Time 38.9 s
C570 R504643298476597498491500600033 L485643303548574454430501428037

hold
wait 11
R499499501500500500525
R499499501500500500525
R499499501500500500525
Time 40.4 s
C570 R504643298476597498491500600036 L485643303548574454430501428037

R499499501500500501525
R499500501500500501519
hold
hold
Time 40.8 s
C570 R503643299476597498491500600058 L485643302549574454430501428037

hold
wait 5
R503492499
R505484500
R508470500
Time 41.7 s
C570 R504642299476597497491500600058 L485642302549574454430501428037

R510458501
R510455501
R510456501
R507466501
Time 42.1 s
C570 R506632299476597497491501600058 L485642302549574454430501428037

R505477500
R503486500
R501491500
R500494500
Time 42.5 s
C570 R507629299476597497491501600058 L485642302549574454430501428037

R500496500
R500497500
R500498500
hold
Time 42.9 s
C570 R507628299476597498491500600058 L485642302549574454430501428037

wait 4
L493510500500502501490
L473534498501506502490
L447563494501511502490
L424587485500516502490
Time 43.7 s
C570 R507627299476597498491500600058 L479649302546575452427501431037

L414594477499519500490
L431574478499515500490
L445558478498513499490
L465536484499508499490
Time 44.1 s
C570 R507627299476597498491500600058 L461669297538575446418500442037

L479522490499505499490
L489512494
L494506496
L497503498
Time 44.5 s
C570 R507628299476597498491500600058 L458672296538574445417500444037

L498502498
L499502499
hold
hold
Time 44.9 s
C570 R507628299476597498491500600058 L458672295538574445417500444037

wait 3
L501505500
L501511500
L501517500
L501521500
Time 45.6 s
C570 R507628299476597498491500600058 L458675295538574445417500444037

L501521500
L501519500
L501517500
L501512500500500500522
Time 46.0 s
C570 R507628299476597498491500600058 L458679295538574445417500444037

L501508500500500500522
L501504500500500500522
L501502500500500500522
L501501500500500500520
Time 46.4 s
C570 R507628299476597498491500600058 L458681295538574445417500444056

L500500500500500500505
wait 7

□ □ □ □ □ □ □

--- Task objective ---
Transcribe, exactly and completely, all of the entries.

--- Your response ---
Time 38.9 s
C570 R504643298476597498491500600033 L485643303548574454430501428037

hold
wait 11
R499499501500500500525
R499499501500500500525
R499499501500500500525
Time 40.4 s
C570 R504643298476597498491500600036 L485643303548574454430501428037

R499499501500500501525
R499500501500500501519
hold
hold
Time 40.8 s
C570 R503643299476597498491500600058 L485643302549574454430501428037

hold
wait 5
R503492499
R505484500
R508470500
Time 41.7 s
C570 R504642299476597497491500600058 L485642302549574454430501428037

R510458501
R510455501
R510456501
R507466501
Time 42.1 s
C570 R506632299476597497491501600058 L485642302549574454430501428037

R505477500
R503486500
R501491500
R500494500
Time 42.5 s
C570 R507629299476597497491501600058 L485642302549574454430501428037

R500496500
R500497500
R500498500
hold
Time 42.9 s
C570 R507628299476597498491500600058 L485642302549574454430501428037

wait 4
L493510500500502501490
L473534498501506502490
L447563494501511502490
L424587485500516502490
Time 43.7 s
C570 R507627299476597498491500600058 L479649302546575452427501431037

L414594477499519500490
L431574478499515500490
L445558478498513499490
L465536484499508499490
Time 44.1 s
C570 R507627299476597498491500600058 L461669297538575446418500442037

L479522490499505499490
L489512494
L494506496
L497503498
Time 44.5 s
C570 R507628299476597498491500600058 L458672296538574445417500444037

L498502498
L499502499
hold
hold
Time 44.9 s
C570 R507628299476597498491500600058 L458672295538574445417500444037

wait 3
L501505500
L501511500
L501517500
L501521500
Time 45.6 s
C570 R507628299476597498491500600058 L458675295538574445417500444037

L501521500
L501519500
L501517500
L501512500500500500522
Time 46.0 s
C570 R507628299476597498491500600058 L458679295538574445417500444037

L501508500500500500522
L501504500500500500522
L501502500500500500522
L501501500500500500520
Time 46.4 s
C570 R507628299476597498491500600058 L458681295538574445417500444056

L500500500500500500505
wait 7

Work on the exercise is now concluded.